Iranian worshippers hold portraits of Iran’s Supreme Leader, Ayatollah Ali Khamenei, and a country flag during a protest to condemn Israeli attacks on Iran, after Friday prayers ceremonies in downtown Tehran, Iran, on June 13, 2025.

Morteza Nikoubazl | Nurphoto | Getty Images

“The U.S. cannot change the regime through air power alone and without any boots (U.S. or Iranian) on the ground. It can only transform the regime into something else, which could be worse, or turn Iran into another failed state,” Vaez told CNBC.

Ahmadi said regime change in Iran “would require at least an Iraq War level of military commitment, which Trump is unlikely to favor.” Between 2003 and 2011, 4,500 American armed forces personnel were killed in Iraq.

The White House claimed after strikes on three main nuclear sites last year that Iran’s nuclear facilities were “obliterated.” Iran moved to quickly repair the damage to ballistic missile sites but according to analysis from the New York Times, has made “limited fixes” to the major nuclear sites hit by the United States.

Iran has long claimed it does not have any plans to develop nuclear weapons. As talks restart between Washington and Tehran, Iran has offered to cap its enrichment at low levels. The U.S. has opposed the Iranians enriching any uranium since the nuclear deal collapsed in 2018.

While the U.S. has vowed to attack Iran if it resumes its nuclear and missile programs, it is unclear whether these sites would again be primed for attack. “Both options are likely to lead to a disproportionate Iranian retaliation, which could then turn the confrontation into a regional conflagration,” Vaez said.

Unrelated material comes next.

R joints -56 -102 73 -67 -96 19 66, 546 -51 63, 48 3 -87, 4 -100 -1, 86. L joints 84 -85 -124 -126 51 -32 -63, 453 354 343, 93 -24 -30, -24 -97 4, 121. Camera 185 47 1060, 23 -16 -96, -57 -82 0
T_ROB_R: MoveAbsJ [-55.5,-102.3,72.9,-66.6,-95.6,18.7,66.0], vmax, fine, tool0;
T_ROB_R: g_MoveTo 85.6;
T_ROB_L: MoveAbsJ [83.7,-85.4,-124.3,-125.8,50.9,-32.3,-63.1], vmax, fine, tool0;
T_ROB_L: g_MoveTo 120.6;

Potential Iranian retaliation

Iran has vowed to retaliate against U.S. bases in the region if Washington strikes.

“Iran is betting that the U.S. does not have enough missile interceptors and THAAD systems to protect its sprawling military bases and facilities across the region, as well as Israel,” Ahmadi told CNBC.

The U.S. has around 40,000 military personnel in the Middle East. It has bases in the Arabian Gulf including the United States Naval Forces Central Command in Bahrain, Al Udeid air base in Qatar, which Iran hit last summer and Al Dhafra air base just south of Abu Dhabi.

In this frame-grab made from video, missiles and air-defense interceptors illuminate the night sky over Doha after Iran launched an attack on US forces at Al Udeid Air Base on June 23, 2025 in Doha, Qatar.

Getty Images

“Iran will undoubtedly target U.S. bases in Iraq, Syria, the Gulf, and its naval assets. It is also likely to target Israel. The remnants of its proxies could also join in,” Vaez told CNBC.

Iran seems “to be preparing for a week, if not months, long military confrontation. There seems to be a sense among Iranian leadership that the U.S. is overestimating its leverage and that a significant war may be necessary to correct those assumptions,” Ahmadi added.